Soline : C'est en ça que le plan décennal annoncé est une vraie bonne nouvelle. J'espère que cela permettra un vrai développement des soins palliatifs et une vraie répartition sur tous les territoires. Vivant dans le rural, c'est une question à laquelle j'ai été particulièrement sensible.
@Euthanasie Les pavés qui mènent à l'enfer : Est-ce que les conventionnels ont étudié le cas du Canada ?
Jean-Noël : On a entendu des Québécois, mais également des Suisses, des Belges, des Néerlandais et une personne de l'Oregon [Etats-Unis]. Certains modèles nous ont plus parlé que d'autres. Au Canada, le suivi des dossiers [le contrôle des procédures] se fait post-mortem, ce qui nous paraît inacceptable. On a observé les choix des autres pays en matière de modalités (soit euthanasie, soit suicide assisté, soit les deux), leurs conditions d'accès... Il y a un point statistique qui a marqué beaucoup d'entre nous, c'est le pourcentage relativement stable de demandes dans tous ces pays.

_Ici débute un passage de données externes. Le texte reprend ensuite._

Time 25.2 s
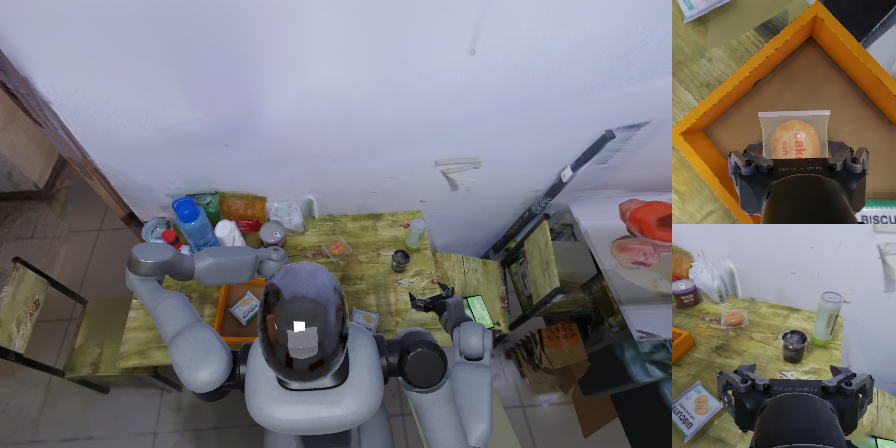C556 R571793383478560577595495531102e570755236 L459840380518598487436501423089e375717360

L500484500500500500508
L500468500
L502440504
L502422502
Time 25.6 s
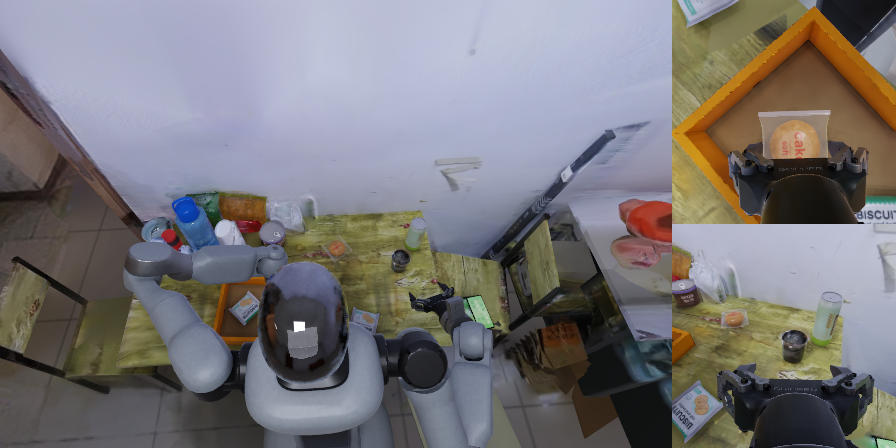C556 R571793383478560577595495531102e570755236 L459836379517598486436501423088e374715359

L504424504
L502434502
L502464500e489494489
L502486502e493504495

@pseudo : Pour ce qui concerne le "droit à mourir dignement", ma mère avait décidé cela en son temps. Le simple fait de savoir que la Belgique accepte son souhait l'avait soulagée. Elle est décédée chez elle, soulagée d’avoir le droit à mourir dignement, sans finalement y avoir recours. A méditer. merci
Jean-Noël : Pour nous, le choix individuel est important. Les intervenants nous ont plusieurs fois expliqué que le fait de disposer de la possibilité d'accéder à l'AAM suffit à beaucoup d'être rassurés sans pour autant la solliciter. Dans l'Oregon, où seul le suicide assisté est autorisé, 30% des gens qui ont sollicité l'AAM ne vont pas acheter le produit, 30% l'achètent et ne l'utilisent pas, et seuls 40% vont jusqu'au bout.
@Isa : Bonjour. Le travail de la convention semble bien refléter la position des Français et ses nuances. Je m’inquiète cependant du côté très conservateur de nos élus, notamment au Sénat, qui bloquent sur ces sujets depuis des années et semblent toujours sur la ligne de s’en tenir aux soins palliatifs. J’espère qu’on permettra enfin aux Français de choisir leur fin de vie en cas de souffrance. Bravo à cette convention pour son travail.

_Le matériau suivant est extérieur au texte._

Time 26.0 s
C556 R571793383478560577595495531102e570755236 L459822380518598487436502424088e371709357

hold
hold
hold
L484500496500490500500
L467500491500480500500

Jean-Noël : On espère être entendus. Que ce soit les conventionnels qui sont contre, avec le développement des soins palliatifs, et ceux qui sont pour, avec une évolution concrète et claire de la loi. A mes yeux, la loi Claeys-Leonetti avait beaucoup de qualités, mais évitait le sujet principal, qui était de donner le droit à partir à ceux qui le souhaitaient et qui connaissaient des situations pathologiques où la mort semblait pour eux la seule issue.
@elisabeth : Pourquoi pas des conventions citoyennes sur des sujets économiques, comme la réforme des retraites ou le retour de l'ISF ?

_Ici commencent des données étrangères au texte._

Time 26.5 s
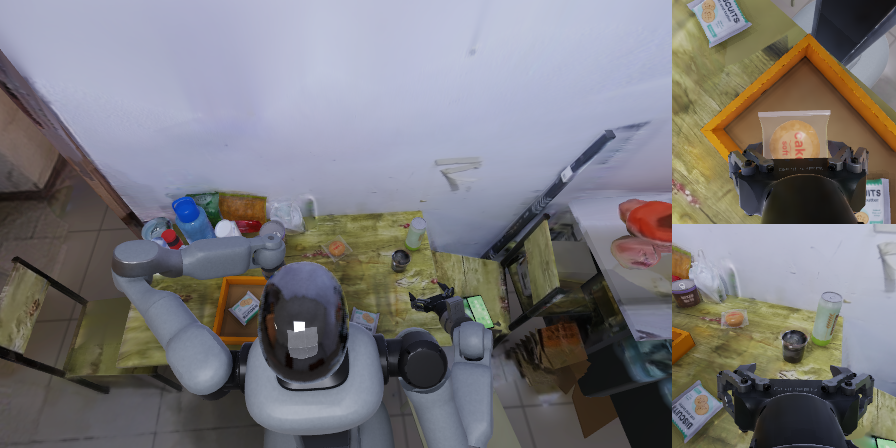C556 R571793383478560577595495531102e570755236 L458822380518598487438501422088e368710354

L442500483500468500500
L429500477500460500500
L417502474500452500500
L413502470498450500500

Soline : Le principe d'une convention citoyenne est un exercice fort. Il donne les moyens à un groupe de citoyens de se former, s'informer et comprendre la complexité d'un sujet. Nous serions ravis d'être le début d'une longue liste (immigration par exemple).
Jean-Noël : Je suis arrivé assez dubitatif sur la possibilité de produire de l'intelligence collective dans un contexte de tirage au sort et je suis ressorti convaincu de la réussite de la convention. J'ai l'envie de voir ce modèle démocratique et citoyen se développer et prospérer.